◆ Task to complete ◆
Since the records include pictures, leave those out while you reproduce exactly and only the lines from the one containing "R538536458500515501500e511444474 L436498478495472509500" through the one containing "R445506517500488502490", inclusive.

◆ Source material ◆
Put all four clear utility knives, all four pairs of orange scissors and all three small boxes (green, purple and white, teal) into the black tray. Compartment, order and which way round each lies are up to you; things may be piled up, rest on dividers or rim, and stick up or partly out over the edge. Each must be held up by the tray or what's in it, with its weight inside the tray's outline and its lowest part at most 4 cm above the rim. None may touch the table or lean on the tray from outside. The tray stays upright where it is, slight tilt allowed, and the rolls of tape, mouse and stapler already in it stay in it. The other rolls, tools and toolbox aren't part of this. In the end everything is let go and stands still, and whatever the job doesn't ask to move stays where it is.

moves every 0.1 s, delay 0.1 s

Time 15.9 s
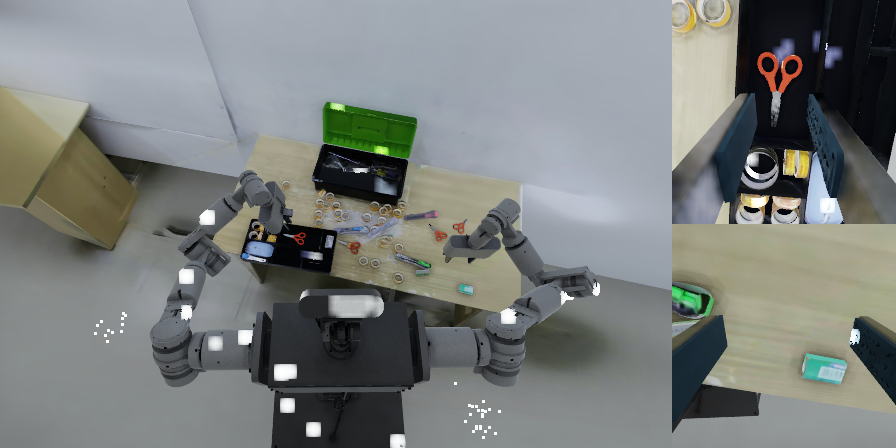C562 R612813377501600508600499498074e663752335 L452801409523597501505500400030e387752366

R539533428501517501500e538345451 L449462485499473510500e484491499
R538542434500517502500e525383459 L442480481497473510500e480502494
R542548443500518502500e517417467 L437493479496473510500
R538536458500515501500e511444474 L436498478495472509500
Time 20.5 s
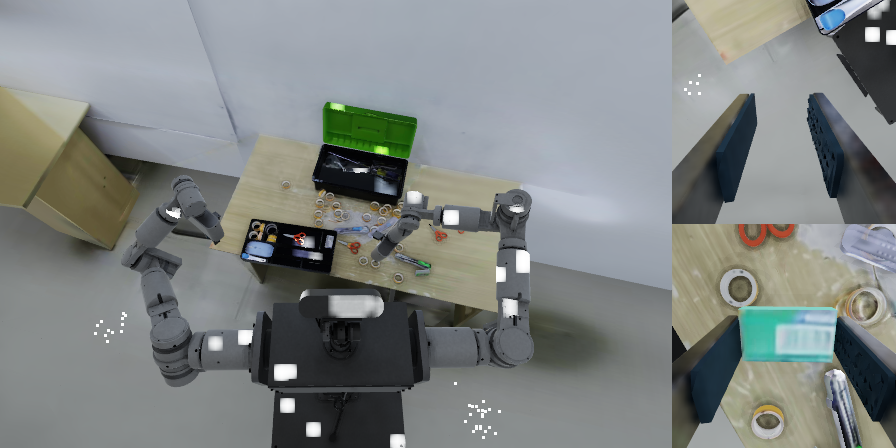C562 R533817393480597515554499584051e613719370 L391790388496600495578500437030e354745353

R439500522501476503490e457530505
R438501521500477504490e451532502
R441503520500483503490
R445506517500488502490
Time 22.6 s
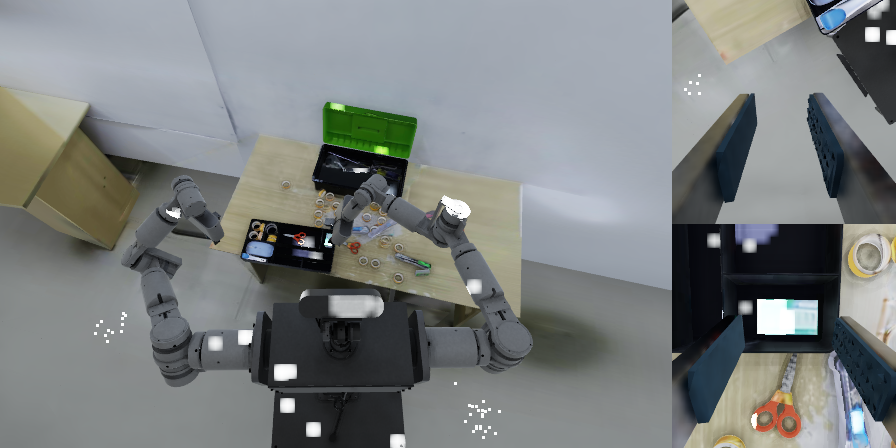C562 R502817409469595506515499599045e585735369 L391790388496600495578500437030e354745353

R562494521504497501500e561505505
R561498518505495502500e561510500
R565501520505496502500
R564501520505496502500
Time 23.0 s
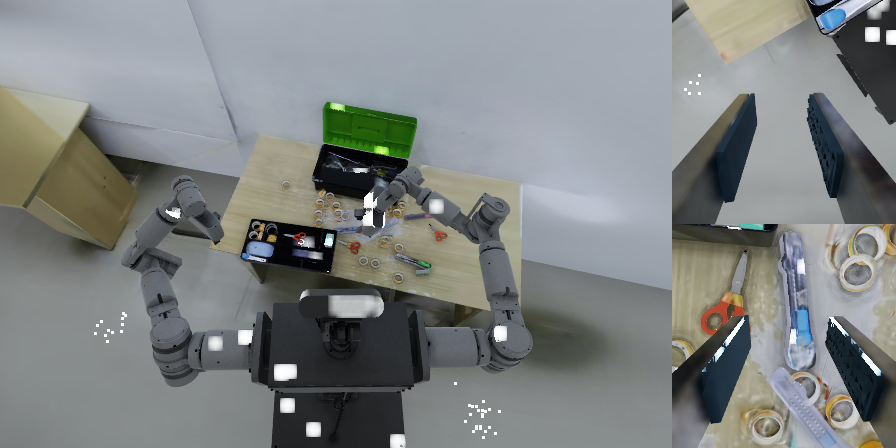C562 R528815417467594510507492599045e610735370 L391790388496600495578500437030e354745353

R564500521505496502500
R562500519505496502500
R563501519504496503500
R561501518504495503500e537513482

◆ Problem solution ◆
R538536458500515501500e511444474 L436498478495472509500
Time 20.5 s
C562 R533817393480597515554499584051e613719370 L391790388496600495578500437030e354745353

R439500522501476503490e457530505
R438501521500477504490e451532502
R441503520500483503490
R445506517500488502490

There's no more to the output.